Rendahkanlah dirimu seorang kepada yang lain di dalam takut akan Kristus
» Cinta adalah penyatuan kehendak. Suami dan istri saling merendahkan diri, bukan demi salah satu atau demi mereka berdua, melainkan demi Kristus sendiri.
Bersama-sama mereka menyatukan kehendak dengan Kristus sendiri, karena sungguh sadar bahwa kehendak Kristus tidak lain adalah untuk memberikan Diri-Nya secara penuh terus-menerus kepada mereka.
Tubuh tidak lagi memperlakukan orang lain sebagai subyek yang berada dalam tubuhnya, melainkan melulu sebagai obyek. Tubuh semacam inilah yang ditebus Kristus.
Marilah kita meneladan "cinta kuat seperti maut" dari doa Tobia dan Sara (Tob 8:4-8)
Tobia berkata kepada Sara: "Bangunlah adinda, mari kita berdoa dan mohon kepada Tuhan kita, semoga dianugerahkan-Nya belas kasihan serta perlindungan."

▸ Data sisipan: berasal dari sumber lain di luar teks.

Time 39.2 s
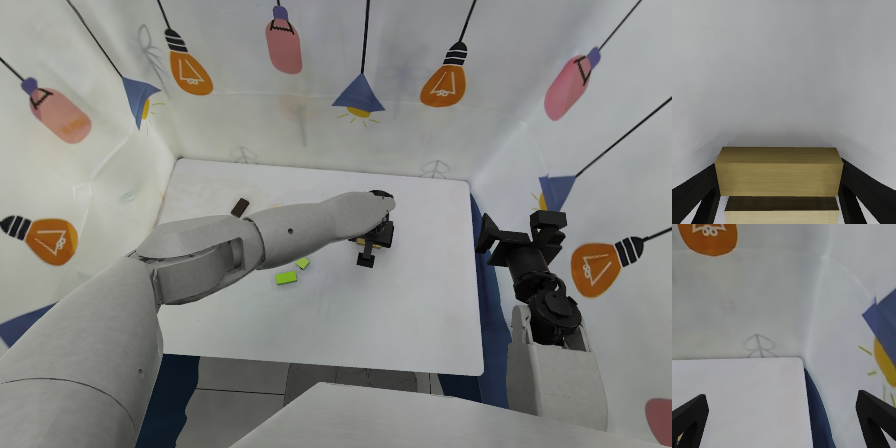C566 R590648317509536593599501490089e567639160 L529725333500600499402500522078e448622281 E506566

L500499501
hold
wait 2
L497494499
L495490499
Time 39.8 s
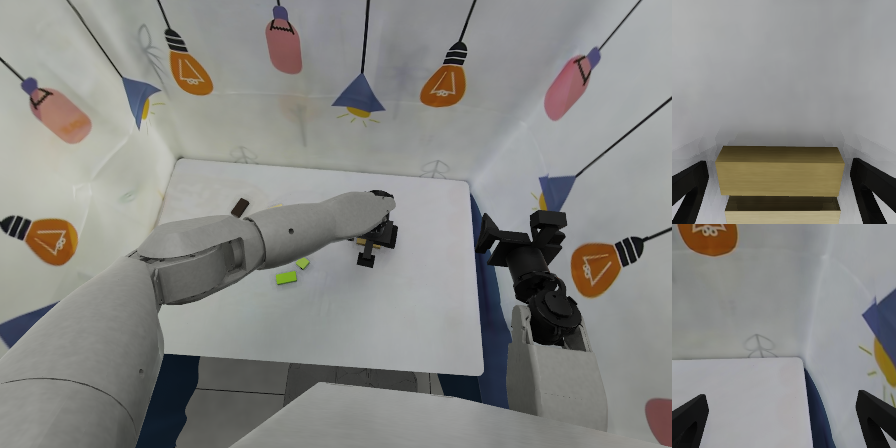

» Kisah Tobia dan Sara yang berdoa sebelum persetubuhan mereka pada malam pertama memperlihatkan bahwa persatuan suami dan istri menjadi "satu daging" adalah sebuah bentuk keikutsertaan manusia secara nyata di dalam seluruh karya Allah Pencipta sejak awal mula.

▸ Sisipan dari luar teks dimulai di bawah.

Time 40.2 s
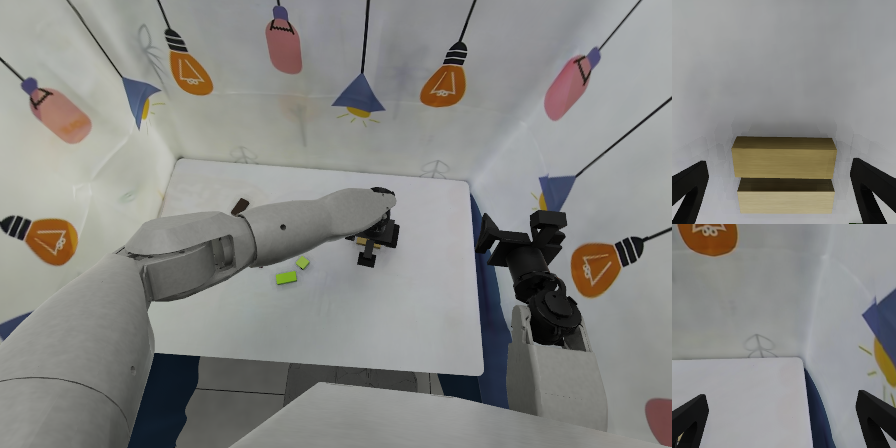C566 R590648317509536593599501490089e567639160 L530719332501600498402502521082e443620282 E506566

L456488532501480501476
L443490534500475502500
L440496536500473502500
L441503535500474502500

Mereka angkat doa sebagai berikut: "Terpujilah Engkau, ya Allah nenek moyang kami, dan terpujilah nama-Mu ... Engkaulah yang telah menjadikan Adam dan baginya telah Kaubuat Hawa istrinya sebagai pembantu dan penopang; dari mereka berdua lahirlah umat manusia seluruhnya. Engkaupun bersabda pula: Tidak baik kalau manusia itu seorang diri saja, mari Kita menjadikan penolong baginya, yang sepadan dengan dia
» dalam doa ini banyak hal dari seluruh pembicaraan dalam kerangka Teologi Tubuh seolah dipadatkan.
Kisah penciptaan Adam dan Hawa menggemakan secara istimewa dalam konteks cinta Tobia dan Sara apa yang dialami oleh pasangan pertama sebagai "kesendirian asali".

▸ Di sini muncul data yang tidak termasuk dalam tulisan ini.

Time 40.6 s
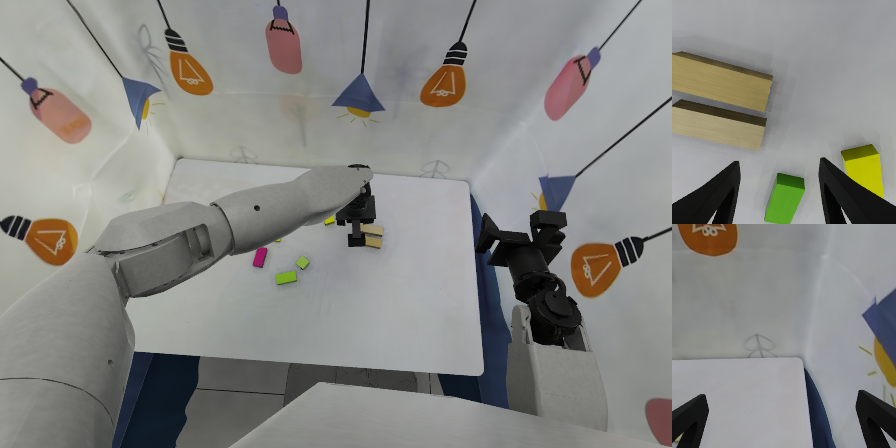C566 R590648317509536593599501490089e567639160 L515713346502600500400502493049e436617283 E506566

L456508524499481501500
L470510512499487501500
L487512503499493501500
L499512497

Di sana juga secara implisit digemakan pengalaman akan "kebersamaan asali", yang merupakan penegasan akan bahasa-dalam - tubuh (the language of the body).
Bukan karena nafsu birahi sekarang kuambil saudariku ini, melainkan dengan hati yang benar ..."
» pernyataan "bukan karena nafsu birahi" adalah gema pasangan pertama akan "ketelanjangan asali".
Ketika itu, mereka masih sungguh mampu untuk saling membaca dengan benar "bahasa-dalam-tubuh" pasangannya sebagai pribadi, sebagai subyek, sebagai tuan atas diri sendiri.
Tobia mendekati Sara "dengan hati yang benar. Ini adalah sebuah keadaan ideal ketika manusia sungguh-sungguh dengan sadar mampu menghindar dari godaan untuk "mengambil" untuk memandang dengan tatapan yang memperlihatkan sebuah "perzinahan dalam hati".
Sebagaimana terlihat dalam seluruh kerangka Teologi Tubuh, panggilan ke arah perkawinan adalah panggilan yang diberikan kepada sebagian besar umat manusia. Hanya sekelompok kecil yang dipanggil untuk selibat. Kedua panggilan ini saling melengkapi.
Manusia menjadi gambar Allah tidak hanya melalui kemanusiaannya, melainkan juga melalui persatuan antarpribadi (communio personarum), yang sejak awal mula dibentuk oleh lelaki dan perempuan. Manusia menjadi sebuah gambar Allah baik dalam saat-saat kesendirian, maupun dalam saat persatuan (Santo Yohanes Paulus II)
(Sumber: Warta KPI TL No.106/II/2013 » Lihatlah Tubuhku, Deshi Ramadhani, SJ).